After stepping down as University president at the end of June, Shirley Tilghman won’t have to wait long before stepping into another presidential role, this time as president-elect of the American Society for Cell Biology.
Headquartered in Bethesda, Md., the ASCB announced Tilghman’s election as its 2015 president-elect last Friday. She will assume the office in Jan. 2015, succeeding 2014 president-elect Jennifer Lippincott-Schwartz, a chief researcher at the National Institutes of Health. Each ASCB president serves a one-year term and is succeeded by the incumbent president-elect.
With over 10,000 members, the ACSB is an “inclusive, international community of biologists studying the cell,” according to its website. Its activities span both the scientific and public spheres, with events dedicated to questions of research policy as well as science education.
Don Cleveland GS ’77, a professor of molecular medicine at the University of California, San Diego and current ASCB president, said he was thrilled with Tilghman’s selection.
“We think Shirley will be an ideal choice, in part because of her already public stature, gained not just from her earlier scientific career but from her service at Princeton,” Cleveland said. “She’ll be an almost ideal representative for science. The ASCB allows her that platform. My guess is that she’s going to maintain a very public presence in science, and this is one such way for her to do that.”
She was selected by an ACSB nominating committee, Cleveland explained.
Tilghman is very familiar with search committees, having served on the one to replace University President Harold Shapiro before becoming a candidate herself. Prior to settling in at Nassau Hall in 2001, Tilghman was a professor of life sciences, a position she has held at Princeton since she began working at the University in 1986. In 1998, she also became the founding director of the Lewis-Sigler Institute for Integrative Genomics. The directorship is now held by molecular biology professor David Botstein, a current member of the ASCB’s council.
Marisa S. Bartolomei, a professor of cell and developmental biology at the University of Pennsylvania School of Medicine, completed her postdoctoral studies in Tilghman’s lab in the late 1980s and early 1990s. She said Tilghman’s leadership capacity was evident even during her early years at the University.
“She’s probably one of the smarter people I’ve met in science, so she can really take information, synthesize it and push it to the next level,” Bartolomei said. “I think her best trait is that she’s just really good at working with people. She’s a great listener, she’s great at saying things clearly and taking the high road — putting people together and getting things done.”
Cleveland sighted the same intelligence and social acumen in his praise of Tilghman.

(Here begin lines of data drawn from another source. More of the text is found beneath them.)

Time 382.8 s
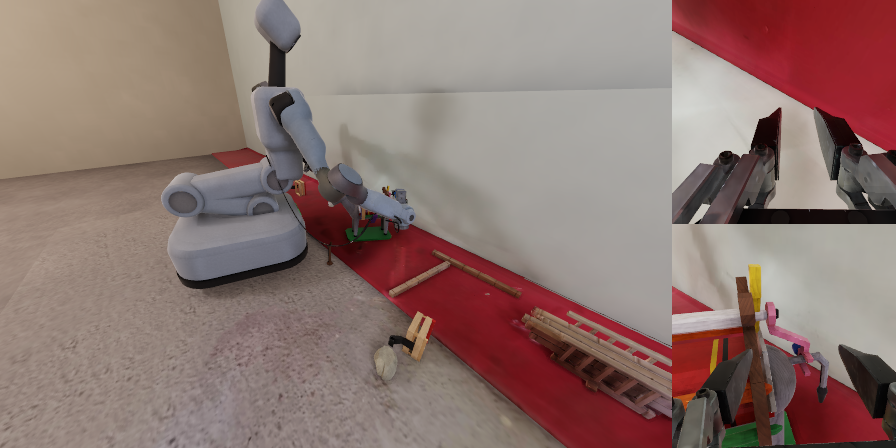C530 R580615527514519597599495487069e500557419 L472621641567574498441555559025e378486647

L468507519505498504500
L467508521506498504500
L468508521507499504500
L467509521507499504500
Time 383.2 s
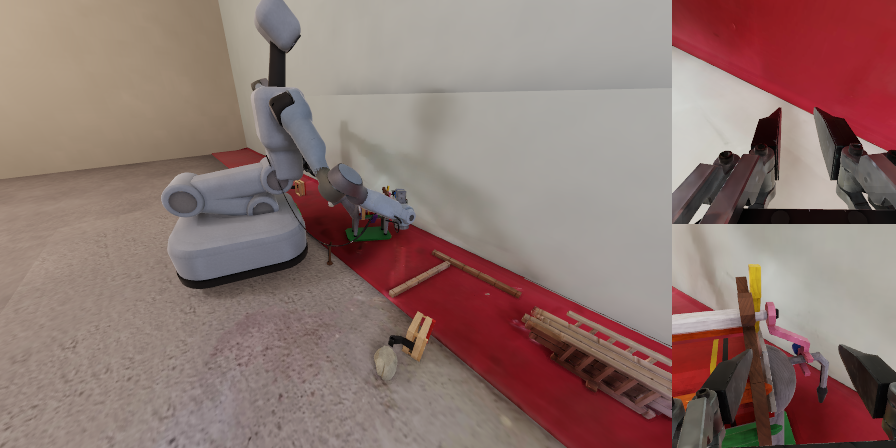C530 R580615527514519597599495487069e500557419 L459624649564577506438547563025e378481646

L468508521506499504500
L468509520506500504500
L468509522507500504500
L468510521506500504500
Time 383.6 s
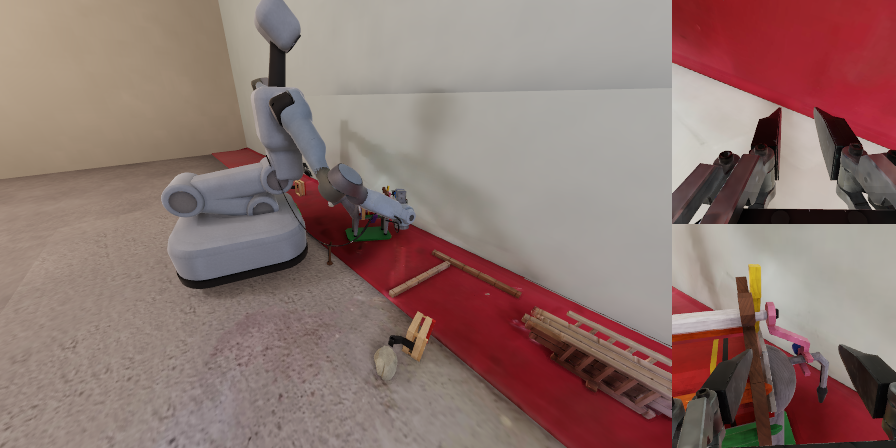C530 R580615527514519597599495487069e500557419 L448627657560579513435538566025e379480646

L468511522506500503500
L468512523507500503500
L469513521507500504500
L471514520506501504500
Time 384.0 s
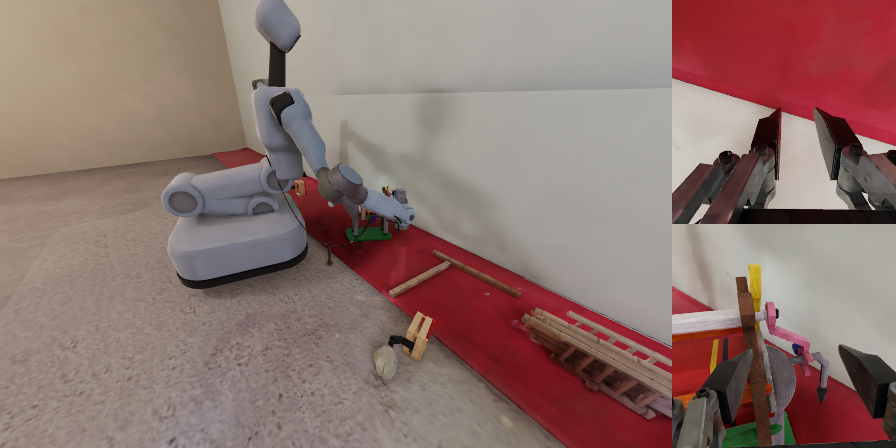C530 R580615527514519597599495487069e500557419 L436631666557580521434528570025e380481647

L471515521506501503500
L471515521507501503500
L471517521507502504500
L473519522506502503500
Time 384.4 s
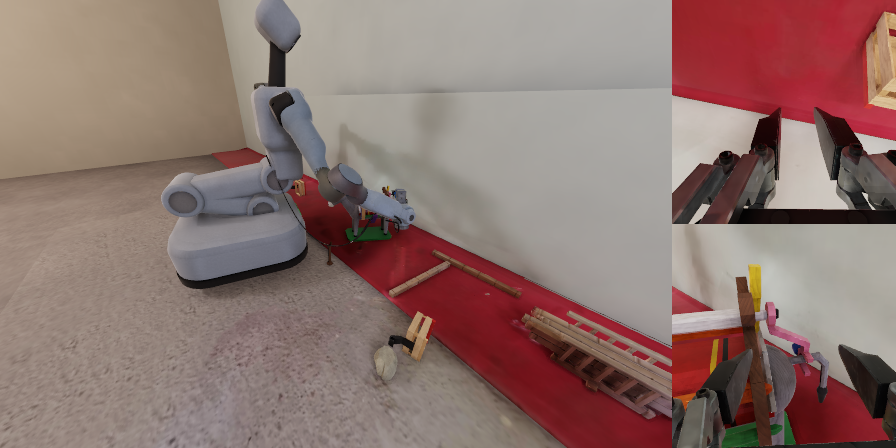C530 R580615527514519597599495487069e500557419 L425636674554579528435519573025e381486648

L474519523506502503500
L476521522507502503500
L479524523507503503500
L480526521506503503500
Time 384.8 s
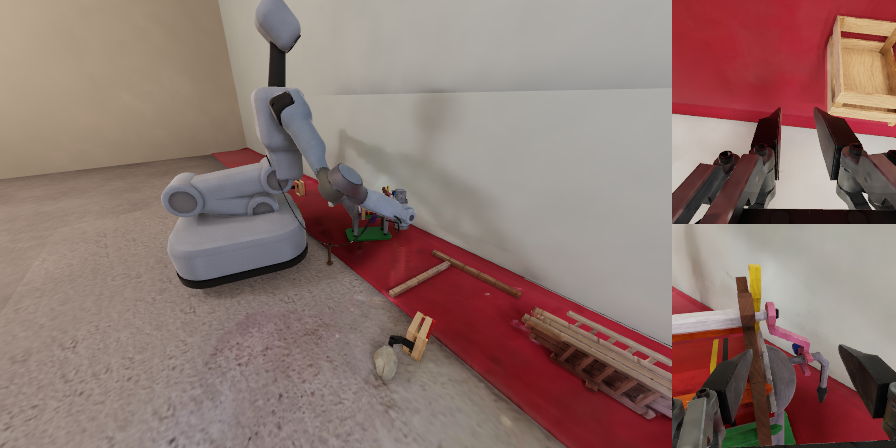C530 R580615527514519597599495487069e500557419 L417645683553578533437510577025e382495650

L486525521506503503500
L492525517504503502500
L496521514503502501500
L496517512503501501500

“I remember meeting her the first time at an NIH review panel. The review panel was headed by an individual who just won America’s highest prize in science. His right-hand person won a Nobel Prize later. It then became very clear to me that this women could hold her own with anyone on the planet,” Cleveland explained.

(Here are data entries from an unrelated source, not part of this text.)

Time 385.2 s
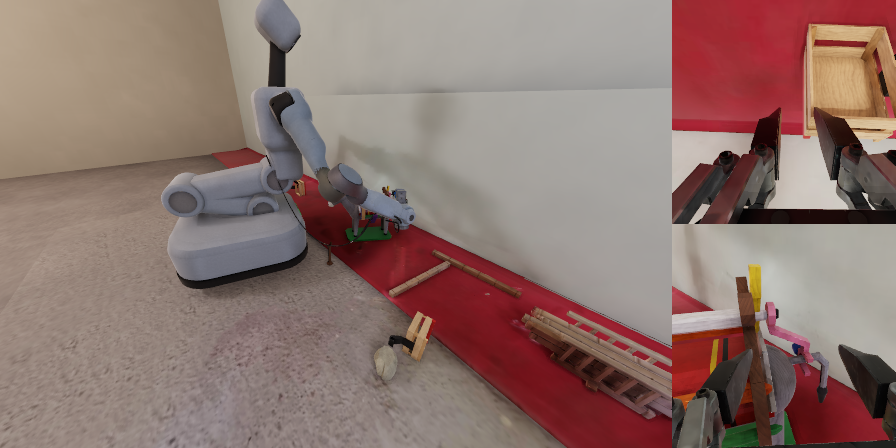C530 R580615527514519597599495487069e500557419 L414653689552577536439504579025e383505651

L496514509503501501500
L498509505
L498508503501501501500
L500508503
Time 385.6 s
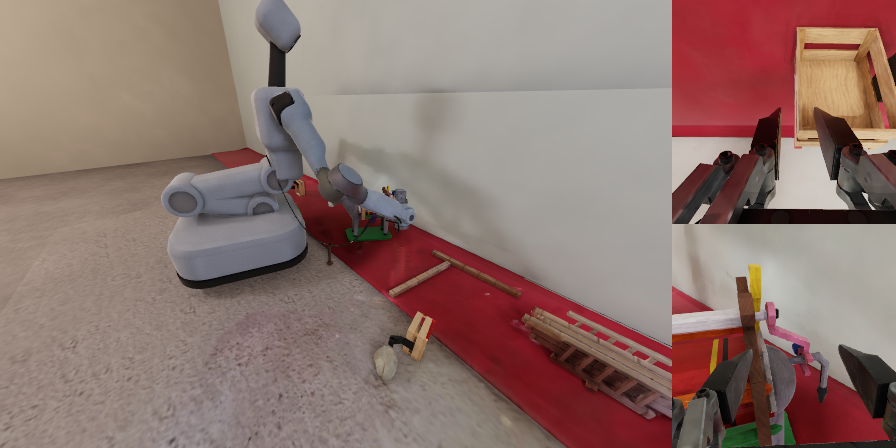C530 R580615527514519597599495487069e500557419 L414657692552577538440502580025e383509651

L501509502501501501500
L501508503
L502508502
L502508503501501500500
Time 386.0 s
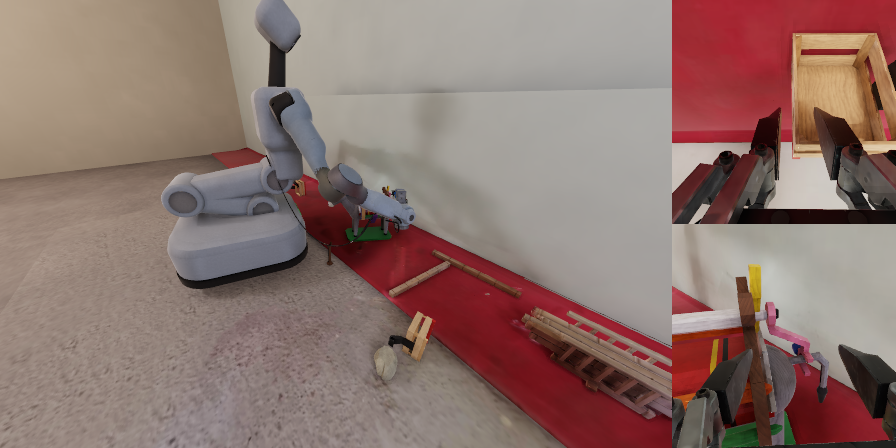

“I know she has tremendous capacity, and even more now that she’s had even more experience in negotiating complex issues [as University president],” he added.

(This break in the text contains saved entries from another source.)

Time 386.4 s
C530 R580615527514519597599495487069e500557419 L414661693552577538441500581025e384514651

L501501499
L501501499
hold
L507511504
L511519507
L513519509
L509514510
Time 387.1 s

In her lengthy scientific career, Tilghman has made seminal contributions to the emerging field of genomics. She served as a founding member of the NIH’s National Advisory Council of the Human Genome Project, which ultimately recommended that the effort to sequence the human genome move forward.
Although the project would not be fully completed until 2003, Bartolomei said Tilghman became “convinced” that genomics was the “right thing to do."
Tilghman's lab was an early pioneer of genomic studies in mice. “Nowadays, if you have a mutation in a mouse, you think, ‘Oh, well I’ll sequence it.’ But we didn’t know the sequence then, and Shirley was involved in helping put together some of the resources that were important for making the mouse a more tractable system for identifying mutations,” Bartolomei explained.Today, mice are the most commonly used vertebrate animal in genetic science, and mouse models — in which mice are bred with particular genetic characteristics — are ubiquitous in labs across the globe.
Tilghman’s lab was one of the first to identify a type of genetic sequence known as an “imprinted gene” in the mouse. A paper resulting from this work, which Bartolomei co-authored with Tilghman, was published in Nature in 1991 and has since garnered nearly 700 citations.
But Cleveland said he believes one of Tilghman’s greatest strengths as a representative for the scientific community lies in her ability not only to facilitate exciting discoveries but also to effectively communicate science to the public.
“One of the weaknesses many scientists have is that they haven’t established the tools to say things in clear terms that non-scientists can understand,” he explained. “Shirley had that skill before she became president of Princeton, and I’m sure that skill has only been amplified.”
In her distinguished career, Tilghman has won a variety of awards for her scientific contributions, including the Lifetime Achievement Award from the Society of Developmental Biology in 2003, a Genetics Society of America medal in 2007 and the Henry G. Friesen International Prize in Health Research in 2010.
Before taking up the ACSB’s presidency, Tilghman will take a leave of absence from the University for the 2013-14 school year. She plans to resume teaching and research the following year.
She will be replaced by University Provost Christopher Eisgruber ’83, who will become the 20th President of the University on July 1.